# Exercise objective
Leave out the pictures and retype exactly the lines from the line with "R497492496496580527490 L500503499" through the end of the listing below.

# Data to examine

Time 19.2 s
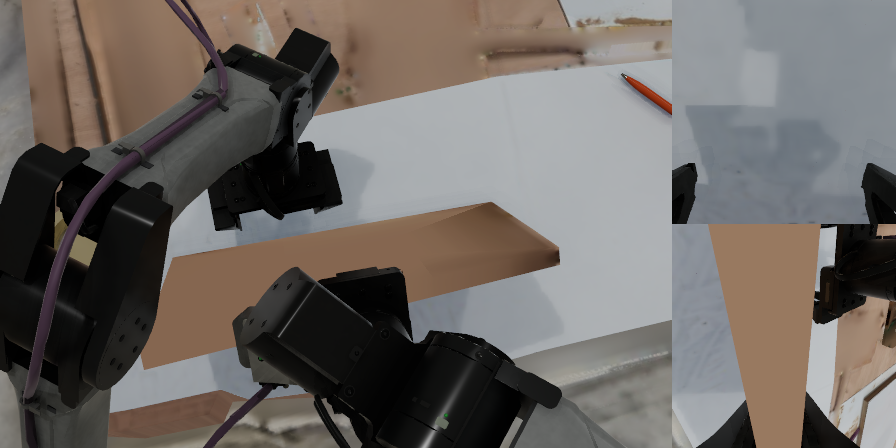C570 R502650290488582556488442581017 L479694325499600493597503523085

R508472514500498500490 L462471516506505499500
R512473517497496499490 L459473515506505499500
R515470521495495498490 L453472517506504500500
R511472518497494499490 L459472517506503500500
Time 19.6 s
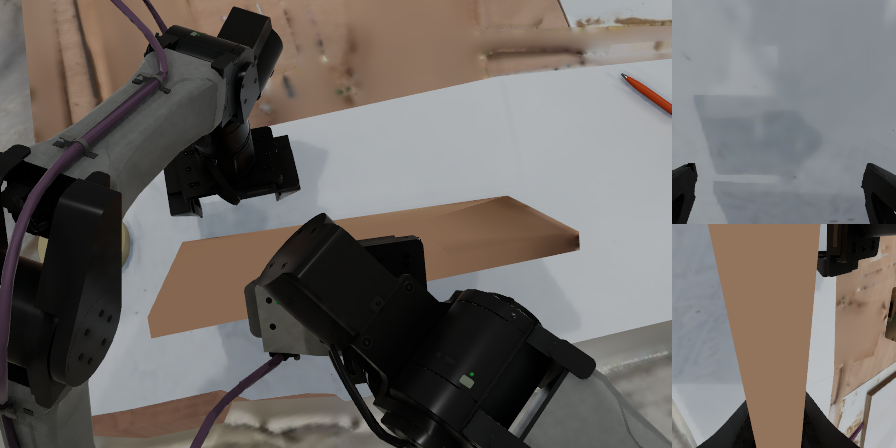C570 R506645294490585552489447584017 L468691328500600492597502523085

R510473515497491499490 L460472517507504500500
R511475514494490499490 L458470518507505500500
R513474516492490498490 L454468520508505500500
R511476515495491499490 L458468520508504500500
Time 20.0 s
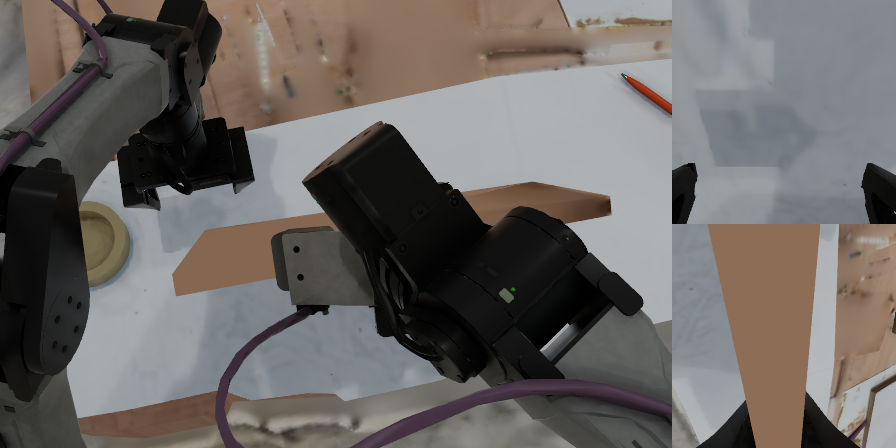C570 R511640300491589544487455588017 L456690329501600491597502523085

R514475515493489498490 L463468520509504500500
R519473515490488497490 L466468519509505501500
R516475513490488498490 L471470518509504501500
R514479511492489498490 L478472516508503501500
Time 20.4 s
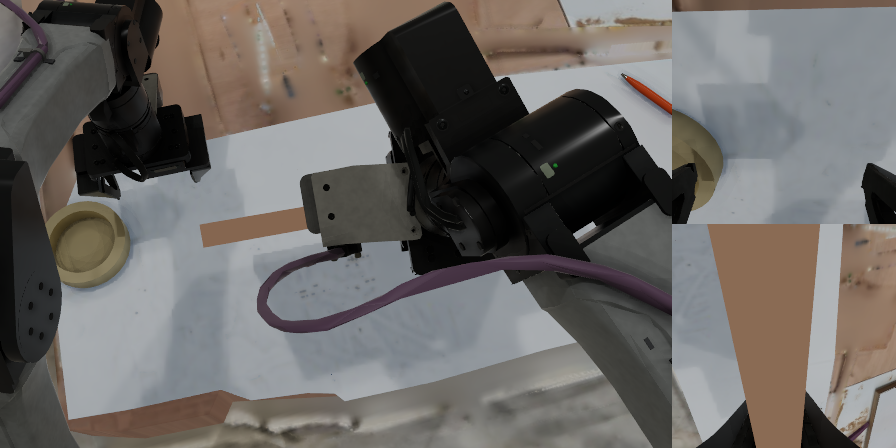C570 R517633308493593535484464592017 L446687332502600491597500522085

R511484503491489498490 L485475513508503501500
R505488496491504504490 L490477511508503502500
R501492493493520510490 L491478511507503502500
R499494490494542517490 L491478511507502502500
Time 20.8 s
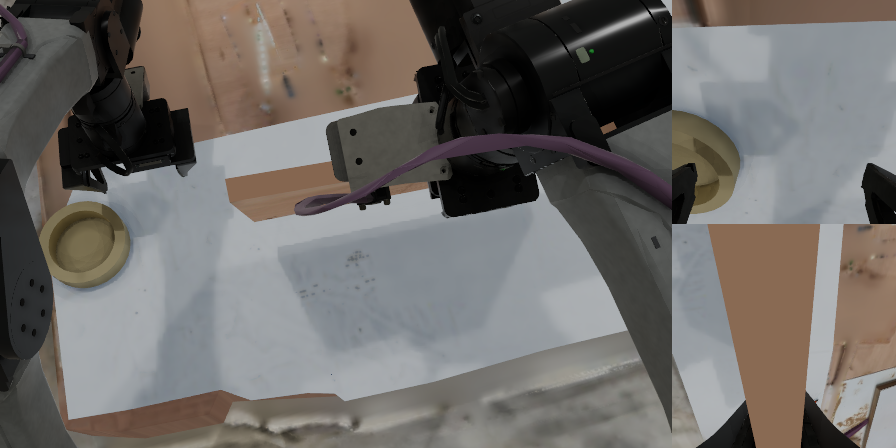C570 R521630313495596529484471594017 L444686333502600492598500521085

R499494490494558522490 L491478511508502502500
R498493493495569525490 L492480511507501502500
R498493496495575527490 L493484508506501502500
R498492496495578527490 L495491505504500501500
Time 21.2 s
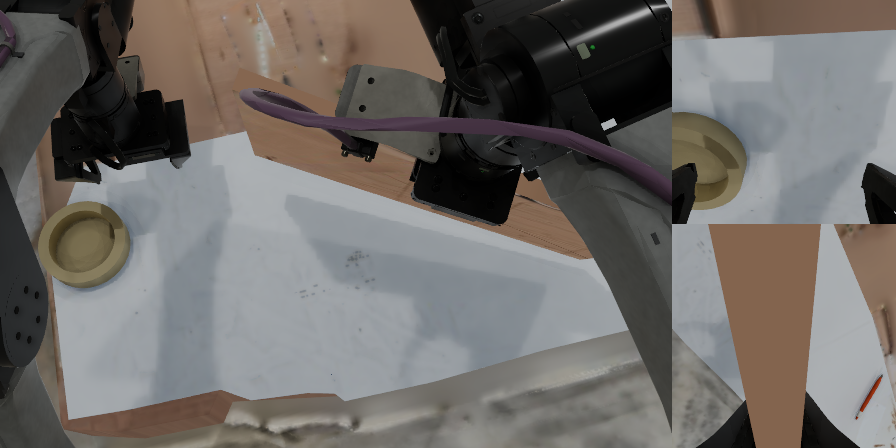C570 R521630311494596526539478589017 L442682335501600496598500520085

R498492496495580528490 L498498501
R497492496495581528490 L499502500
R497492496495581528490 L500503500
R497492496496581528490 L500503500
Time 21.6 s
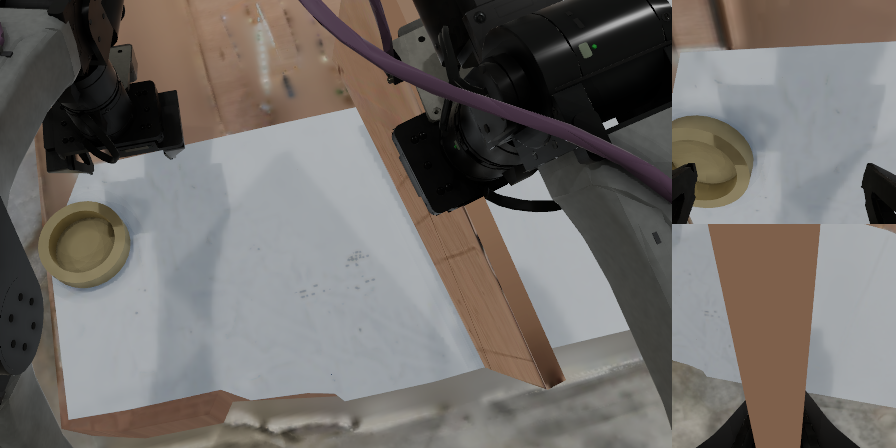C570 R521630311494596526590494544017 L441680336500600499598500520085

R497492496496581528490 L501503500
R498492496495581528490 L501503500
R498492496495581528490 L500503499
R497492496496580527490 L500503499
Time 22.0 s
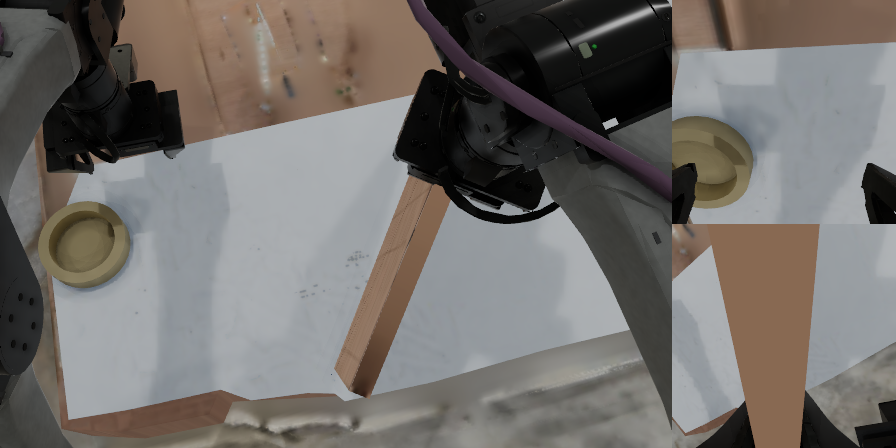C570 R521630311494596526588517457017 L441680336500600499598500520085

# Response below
R497492496496580527490 L500503499
Time 22.0 s
C570 R521630311494596526588517457017 L441680336500600499598500520085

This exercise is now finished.